11 Feb 2022 | 21:33 UTC

Vale 2021 iron ore output rose 5% on year as post-Brumadinho curbs eased

Highlights

Iron ore capacity to reach 370 million mt/year end-2022

New equipment to be installed in northern system

Analyst see prices falling in near term

Vale's iron ore fines production in 2021 totaled 315.6 million mt, up 15.2 million mt, or 5%, from 2020, with the easing of some restrictions imposed on the company's operations following the Brumadinho tailings dam collapse in January 2019.

The strong benchmark price environment, with average prices up 47% year on year was also a driver of 2021 production and sales, it said.

Vale ended the year with around 340 million mt of iron ore production capacity and expects to achieve 370 million mt/year capacity by the end of 2022, after the ramp-up of the tailings filtration plants at Itabira and Brucutu sites and their respective additions in tailings storage capacity (Itabiruçu and Torto dams) during the second half of the year, it said in a production report published late Feb. 10.

Output increased by 17% on the year in the operations in Minas Gerais – the state where both Vale's 2019 Brumadinho and BHP's 2015 Samarco tailings dam accidents occurred -- but this was partially offset by an 11% fall at Vale's major S11D mine in its northern Brazil system, it said.

The higher 2021 output was achieved mainly by a resumption of activities at Serra Leste mine in late 2020; higher output of high silica products at Brucutu mine; improved performance at the Itabira complex, despite restrictions related to tailings disposal; Timbopeba operating with six beneficiation lines since March 2021; resumption of wet processing production at Fábrica, together with the production of high silica products; and higher third-party purchase, Vale said.

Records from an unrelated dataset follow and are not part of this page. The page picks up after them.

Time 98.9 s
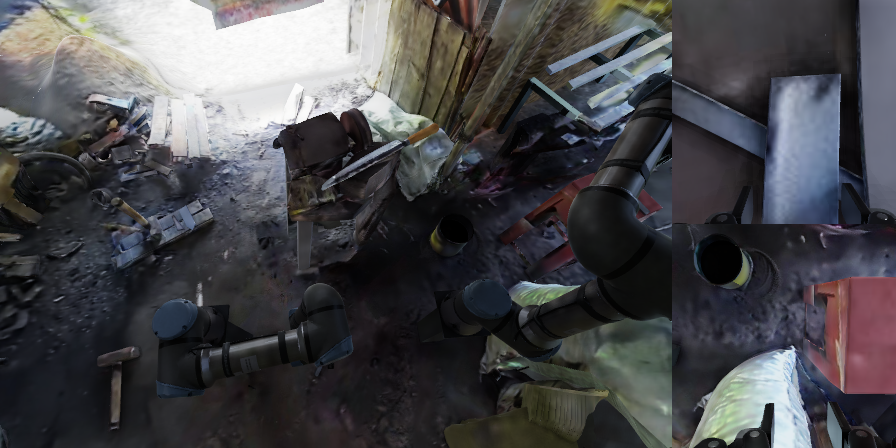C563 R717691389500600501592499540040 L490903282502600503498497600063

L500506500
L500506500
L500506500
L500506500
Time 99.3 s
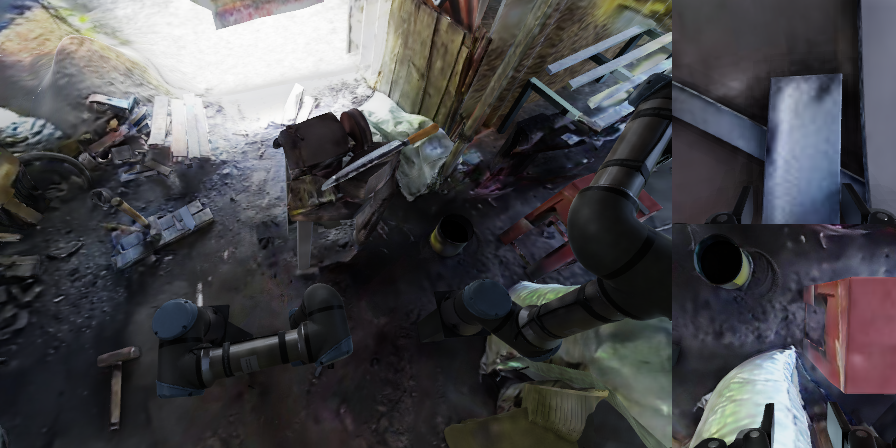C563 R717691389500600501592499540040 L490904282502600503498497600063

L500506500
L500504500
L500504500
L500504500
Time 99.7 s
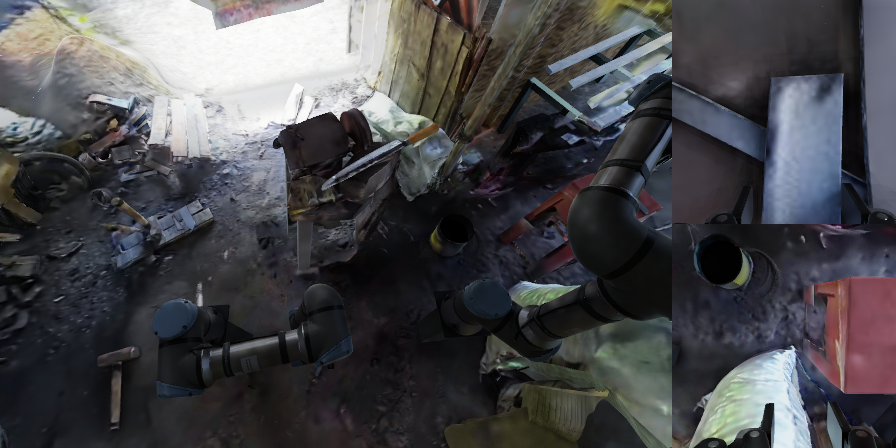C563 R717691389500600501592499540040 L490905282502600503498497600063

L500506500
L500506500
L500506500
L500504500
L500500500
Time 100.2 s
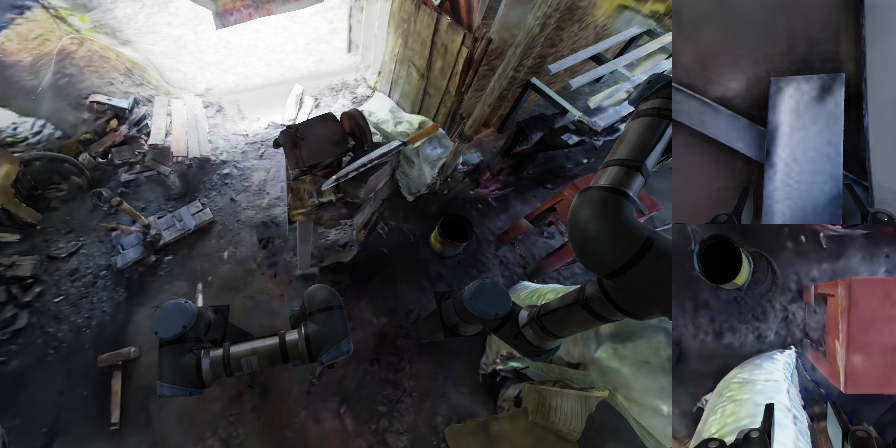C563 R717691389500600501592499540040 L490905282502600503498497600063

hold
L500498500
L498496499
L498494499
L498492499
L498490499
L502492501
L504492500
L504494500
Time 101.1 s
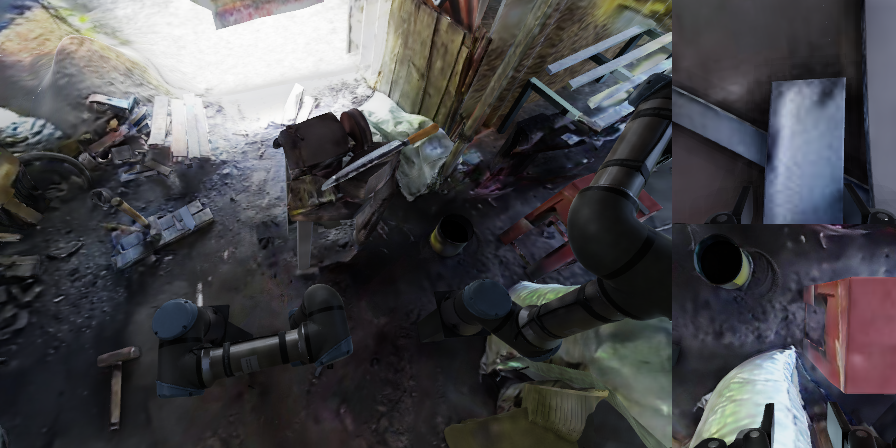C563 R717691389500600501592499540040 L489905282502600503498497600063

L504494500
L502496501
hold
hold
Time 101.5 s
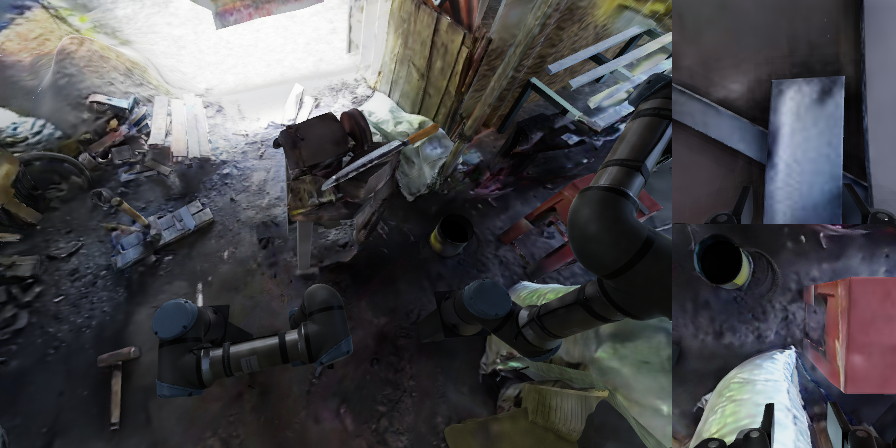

These improvements were partially offset by S11D's performance, mainly impacted by the higher strip ratio and lower mining productivity during the year, caused by higher incursion of jaspilite materials in the ore body; and run-of-mine availability in Mutuca, which is under a licensing process.

In order to improve S11D performance towards its nameplate capacity, leading to a production of 80-85 million mt in 2022, Vale is sequentially installing four primary crushers and four mobile crushers to process jaspilite materials, all of them to be operational throughout H1 2022, it said. In addition, a new crusher is required to process large compact waste blocks, restricting S11D production capacity on around 5 million mt/year until it is operational by 2025.

January 2022 rains

All operations in Minas Gerais affected by the heavy rains in January have resumed their regular activities after the re-establishment of adequate safety conditions, the company said. The impact of these stoppages was to reduce Vale's iron ore production by around 2 million mt, but still does not change the company's production guidance because it takes the seasonal impact of the rainy season into account.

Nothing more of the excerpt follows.